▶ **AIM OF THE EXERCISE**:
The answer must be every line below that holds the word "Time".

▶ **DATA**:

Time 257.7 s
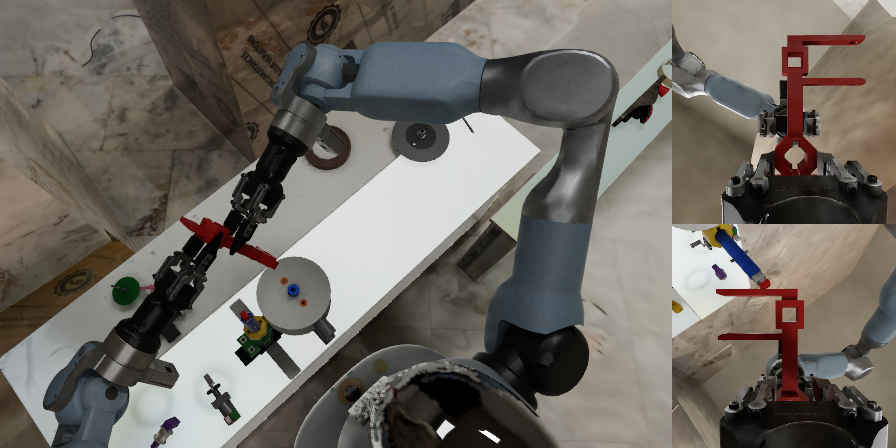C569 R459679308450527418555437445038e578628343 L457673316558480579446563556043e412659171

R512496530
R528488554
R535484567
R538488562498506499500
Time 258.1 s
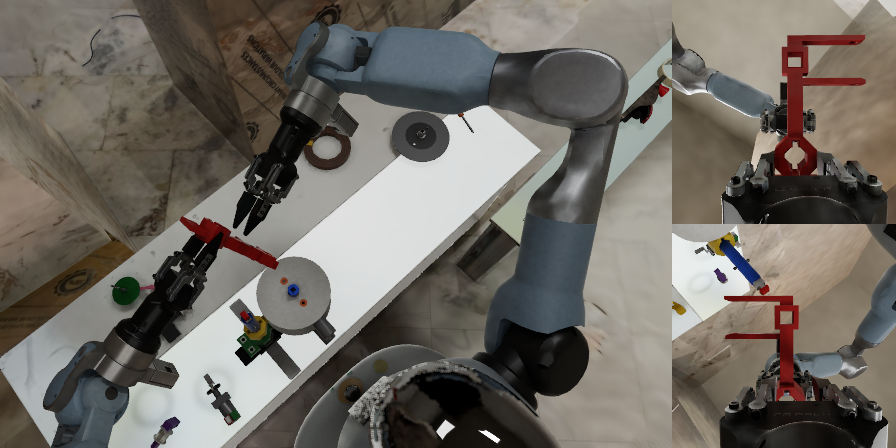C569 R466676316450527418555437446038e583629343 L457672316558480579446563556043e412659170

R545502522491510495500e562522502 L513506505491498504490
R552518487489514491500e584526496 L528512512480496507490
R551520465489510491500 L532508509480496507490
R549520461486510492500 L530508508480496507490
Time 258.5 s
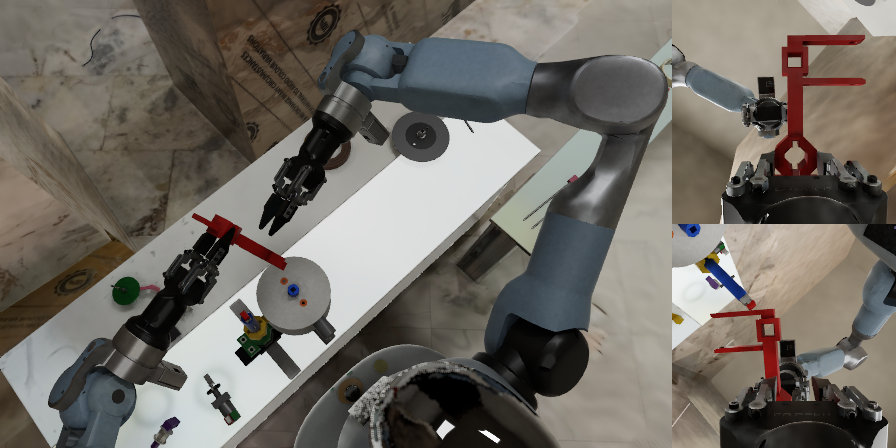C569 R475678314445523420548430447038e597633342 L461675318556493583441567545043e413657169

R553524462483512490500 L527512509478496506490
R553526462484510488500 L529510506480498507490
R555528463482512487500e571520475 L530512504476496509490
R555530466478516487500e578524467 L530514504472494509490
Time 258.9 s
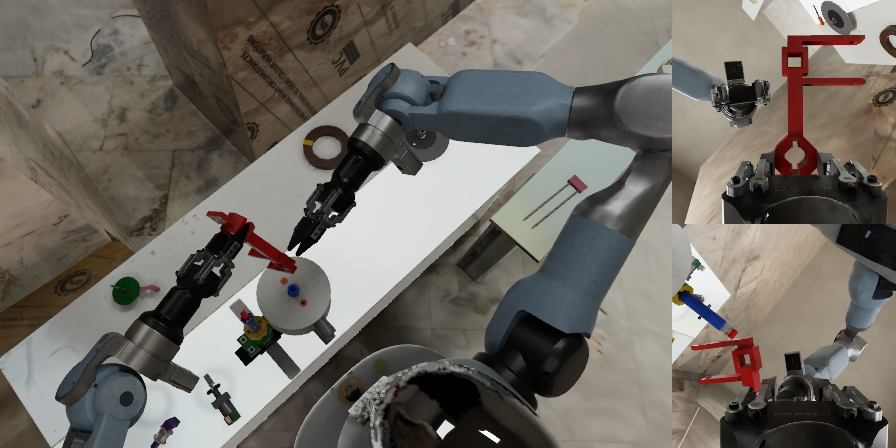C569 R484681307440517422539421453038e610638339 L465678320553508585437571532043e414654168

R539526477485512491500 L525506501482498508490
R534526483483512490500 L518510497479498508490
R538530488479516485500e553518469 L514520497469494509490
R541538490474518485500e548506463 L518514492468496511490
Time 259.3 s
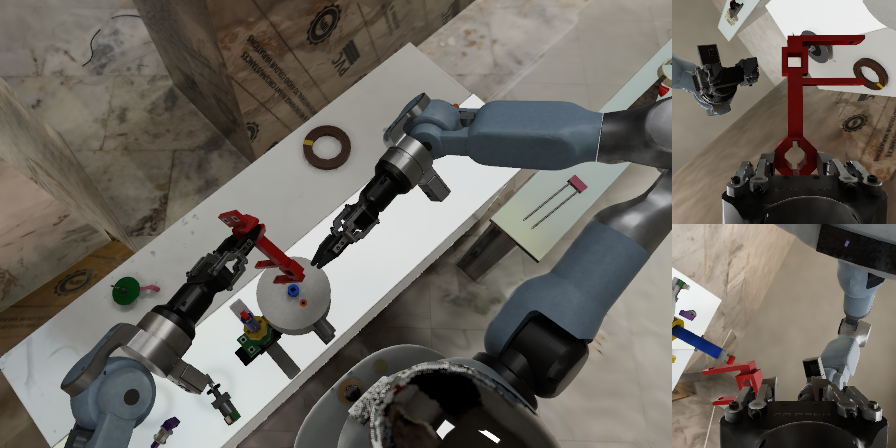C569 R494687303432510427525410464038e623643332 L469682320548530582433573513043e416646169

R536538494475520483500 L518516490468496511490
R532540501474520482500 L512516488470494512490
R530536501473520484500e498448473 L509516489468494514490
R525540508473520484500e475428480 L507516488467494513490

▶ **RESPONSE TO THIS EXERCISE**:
Time 257.7 s
Time 258.1 s
Time 258.5 s
Time 258.9 s
Time 259.3 s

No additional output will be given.